FBT – First Trust NYSE Arca Biotechnology – Up 32%
Intermune Inc. (ITMN) 12.4%
OSI Pharmaceuticals, Inc. (OSIP)6.8%
Sequenom Inc. (SQNM) 5.8%
Millipore Corporation (MIL)5.7%
Amylin Pharmaceuticals, Inc. (AMLN) 5.7%
Nektar Therapeutics (NKTR) 5.1%
Affymetrix, Inc. (AFFY) 4.7%
Alexion Pharmaceuticals, Inc. (ALXN) 4.5%
Amgen Inc. (AMGN) 4.2%
Celgene Corporation (CELG) 4.2%
FBT is up huge YTD because of its holdings in Intermune (ITMN) and OSI Pharma (OSIP) while its competing ETFs have very little or no exposure to these huge movers. Intermune is up a whopping 255% on the year and OSI Pharma is up 93%, both on major deal news.

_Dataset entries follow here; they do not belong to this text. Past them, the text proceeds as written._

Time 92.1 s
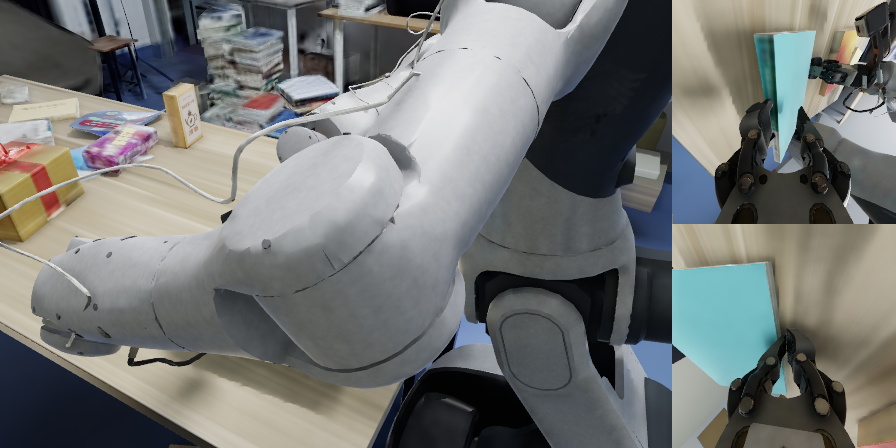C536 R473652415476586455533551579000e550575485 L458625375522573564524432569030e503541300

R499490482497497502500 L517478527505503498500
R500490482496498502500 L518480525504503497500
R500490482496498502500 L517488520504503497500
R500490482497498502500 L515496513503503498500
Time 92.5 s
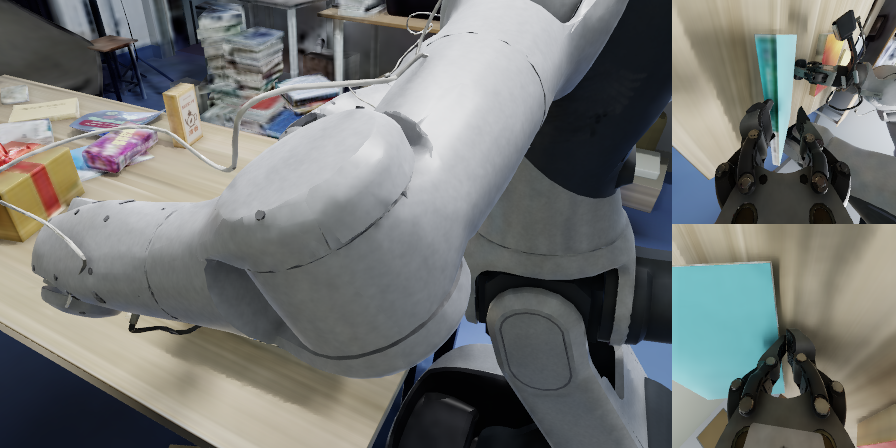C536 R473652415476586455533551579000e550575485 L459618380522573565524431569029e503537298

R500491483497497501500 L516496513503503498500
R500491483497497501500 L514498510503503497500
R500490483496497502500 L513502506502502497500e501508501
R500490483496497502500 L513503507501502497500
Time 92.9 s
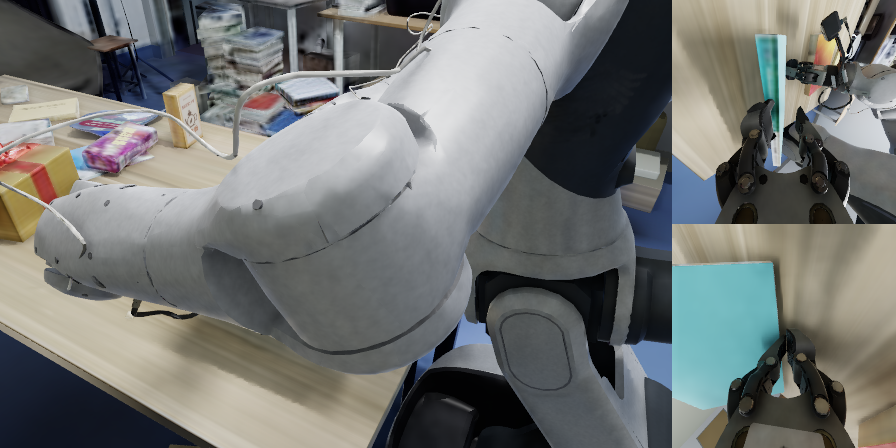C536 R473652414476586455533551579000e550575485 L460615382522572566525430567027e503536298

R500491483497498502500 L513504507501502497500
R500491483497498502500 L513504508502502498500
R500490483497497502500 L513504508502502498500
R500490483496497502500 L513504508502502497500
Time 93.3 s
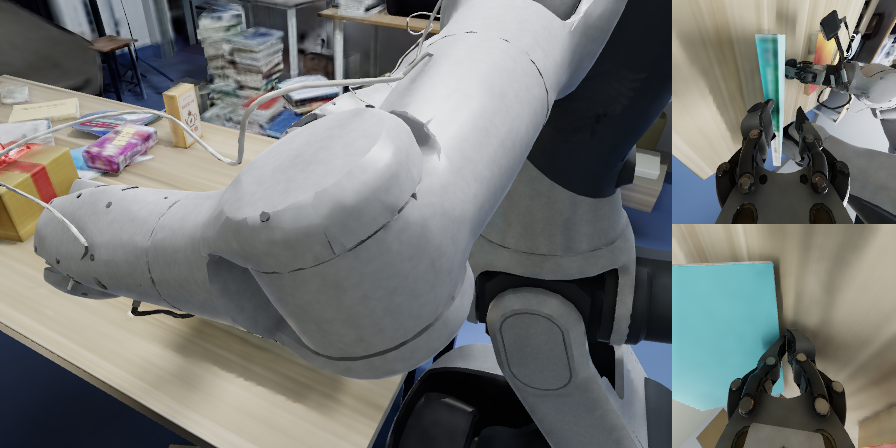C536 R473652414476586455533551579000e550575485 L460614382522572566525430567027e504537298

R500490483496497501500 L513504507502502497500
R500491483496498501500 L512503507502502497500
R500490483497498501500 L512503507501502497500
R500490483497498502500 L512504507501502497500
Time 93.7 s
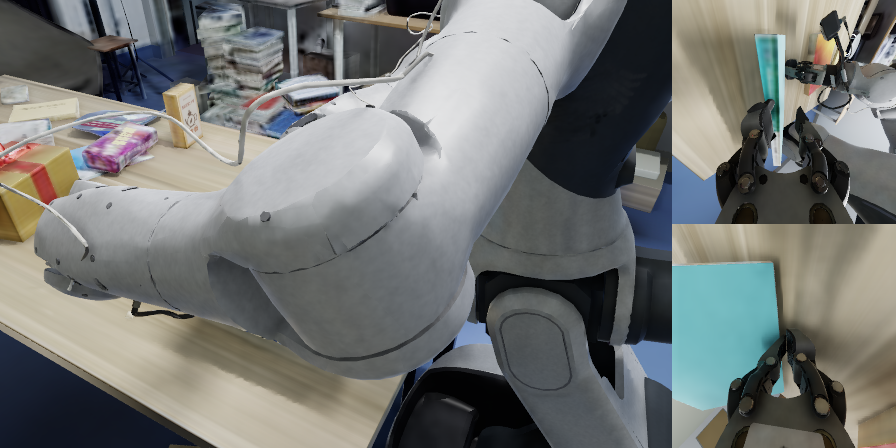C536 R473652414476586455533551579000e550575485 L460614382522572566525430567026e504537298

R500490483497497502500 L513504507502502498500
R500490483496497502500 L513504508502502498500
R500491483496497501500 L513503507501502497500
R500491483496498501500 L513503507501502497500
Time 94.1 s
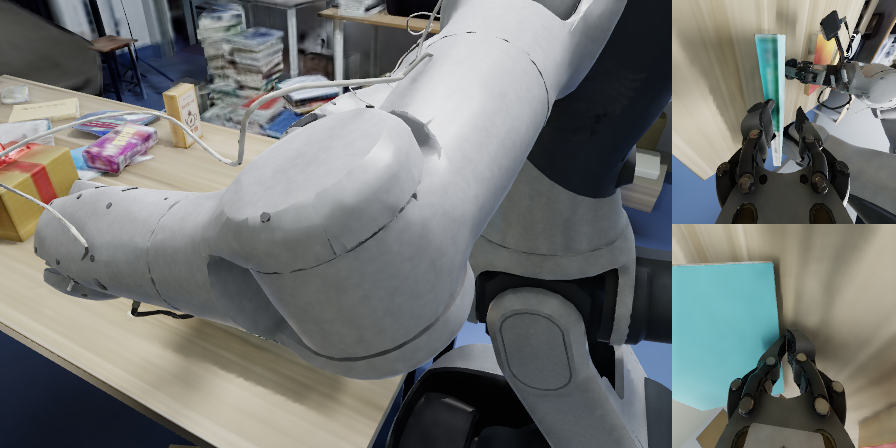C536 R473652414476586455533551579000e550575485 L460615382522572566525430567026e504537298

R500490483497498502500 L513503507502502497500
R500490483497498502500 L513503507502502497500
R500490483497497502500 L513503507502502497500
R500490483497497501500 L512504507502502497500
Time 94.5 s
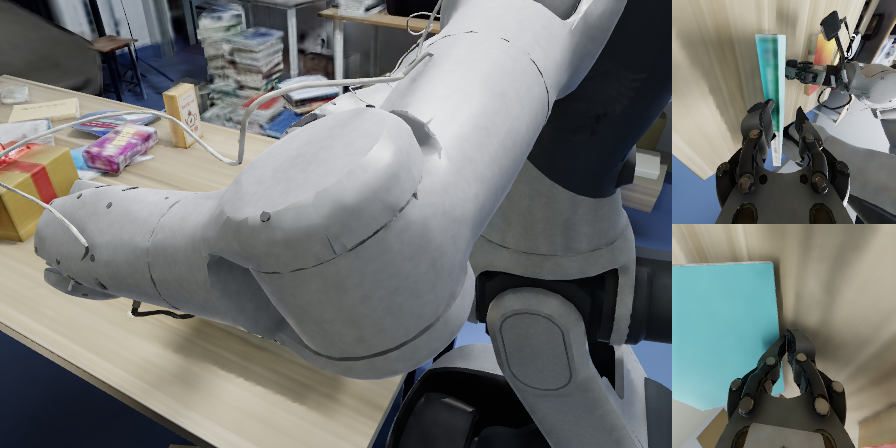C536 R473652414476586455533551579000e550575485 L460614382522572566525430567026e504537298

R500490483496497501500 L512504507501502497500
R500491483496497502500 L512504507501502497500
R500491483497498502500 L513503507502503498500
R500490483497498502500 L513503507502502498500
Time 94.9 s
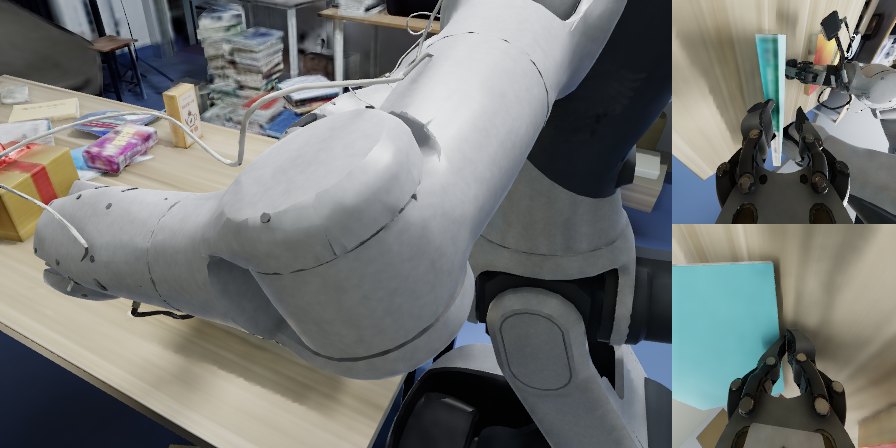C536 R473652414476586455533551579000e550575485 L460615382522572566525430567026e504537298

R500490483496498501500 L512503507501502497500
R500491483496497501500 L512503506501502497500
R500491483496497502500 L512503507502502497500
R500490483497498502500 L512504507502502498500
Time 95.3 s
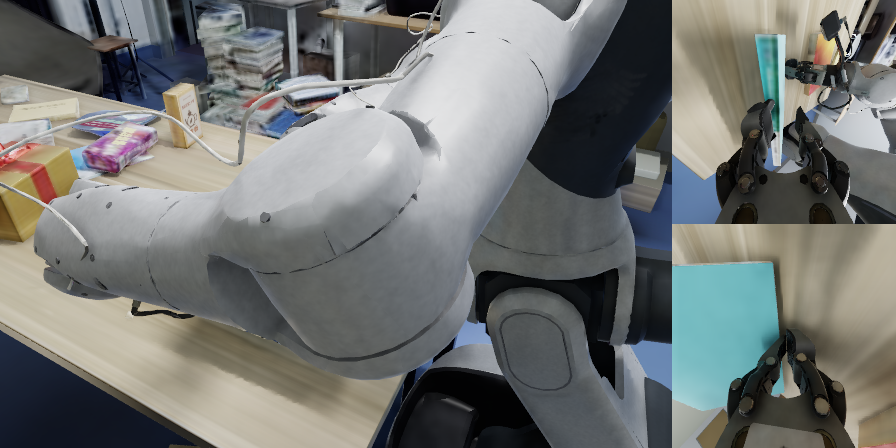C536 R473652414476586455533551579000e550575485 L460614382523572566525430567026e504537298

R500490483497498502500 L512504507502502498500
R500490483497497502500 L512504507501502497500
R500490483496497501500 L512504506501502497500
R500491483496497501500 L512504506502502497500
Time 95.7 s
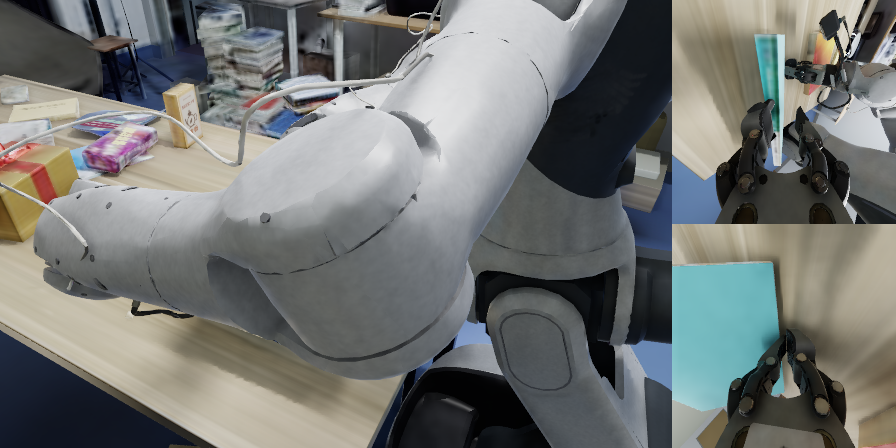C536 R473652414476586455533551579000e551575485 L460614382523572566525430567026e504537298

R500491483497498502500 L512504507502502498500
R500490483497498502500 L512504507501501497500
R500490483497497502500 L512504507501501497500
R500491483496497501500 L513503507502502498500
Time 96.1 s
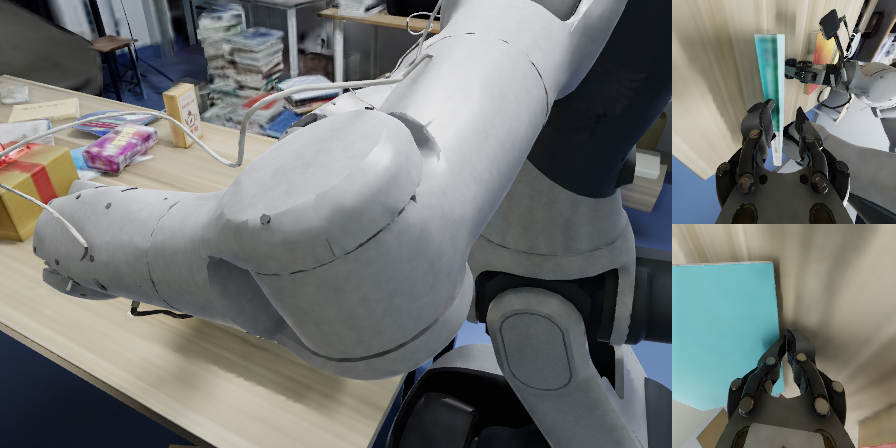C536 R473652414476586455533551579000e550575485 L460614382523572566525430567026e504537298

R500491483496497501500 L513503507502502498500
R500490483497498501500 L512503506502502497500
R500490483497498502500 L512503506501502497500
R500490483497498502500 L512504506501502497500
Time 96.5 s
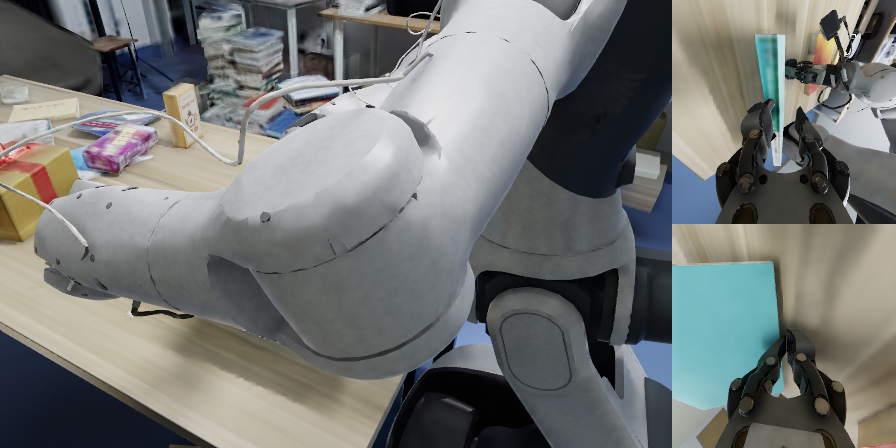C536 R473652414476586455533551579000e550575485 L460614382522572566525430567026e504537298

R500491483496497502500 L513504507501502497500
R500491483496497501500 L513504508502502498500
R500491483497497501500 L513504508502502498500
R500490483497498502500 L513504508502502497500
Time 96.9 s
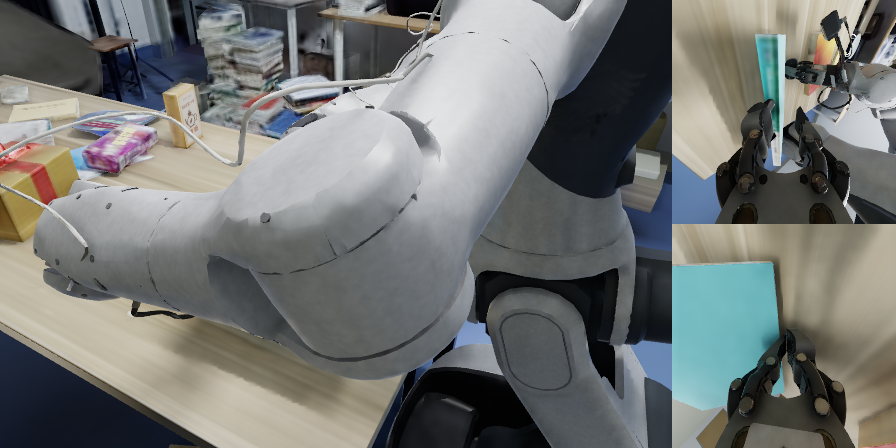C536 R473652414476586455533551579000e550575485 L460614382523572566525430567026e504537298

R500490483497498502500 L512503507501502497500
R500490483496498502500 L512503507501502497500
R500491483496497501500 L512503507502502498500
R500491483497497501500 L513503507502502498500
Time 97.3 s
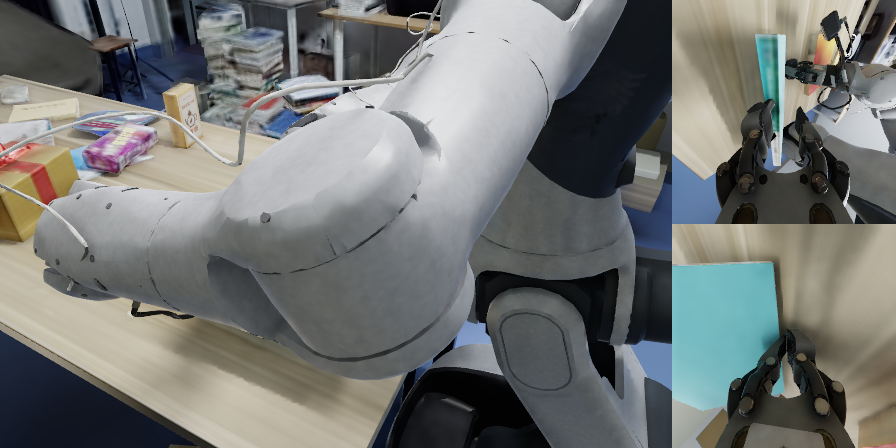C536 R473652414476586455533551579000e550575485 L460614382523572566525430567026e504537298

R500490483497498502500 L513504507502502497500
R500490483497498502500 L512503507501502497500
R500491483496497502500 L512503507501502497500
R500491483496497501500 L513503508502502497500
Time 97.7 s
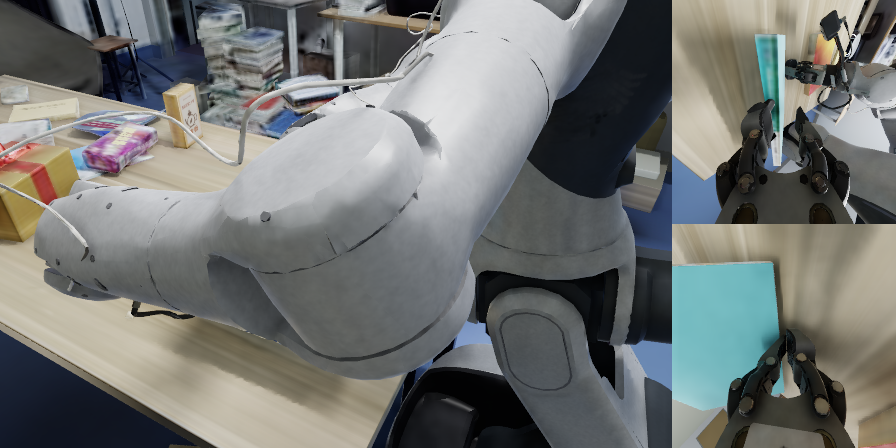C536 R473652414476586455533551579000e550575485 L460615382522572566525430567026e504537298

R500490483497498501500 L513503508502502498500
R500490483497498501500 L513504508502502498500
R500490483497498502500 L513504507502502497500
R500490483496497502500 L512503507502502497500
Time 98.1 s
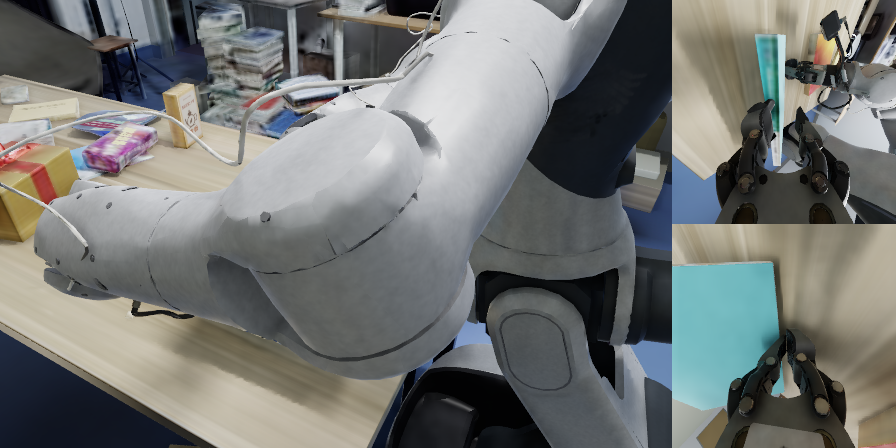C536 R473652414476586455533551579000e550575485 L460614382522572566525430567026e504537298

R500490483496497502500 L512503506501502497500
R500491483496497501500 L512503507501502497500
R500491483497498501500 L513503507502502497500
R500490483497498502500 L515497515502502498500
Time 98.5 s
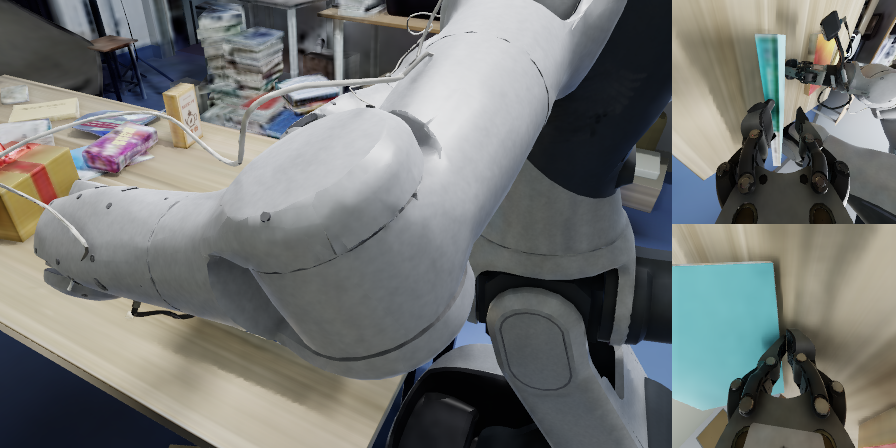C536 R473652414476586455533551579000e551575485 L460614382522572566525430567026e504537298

Which is the Best Biotech ETF for You?
The verdict depends somewhat on how much you value the top holdings and their relative weighting. Personally, I would be partial to XBI since it provides an optimal mix of both pure biotech plays and evenly spread weighting. This is a similar phenomena to what we see in the broad market Equal Weight ETF which has been beating the market indices like Dow and S&P500 which are weighted by share price and market capitalization specifically. In an equal-weighted portfolio, obviously, individual performance is less meaningful and the smaller companies (which often outperform) get equal representation, thus juicing returns.
Disclosure: No position in any ETF reviewed in this article.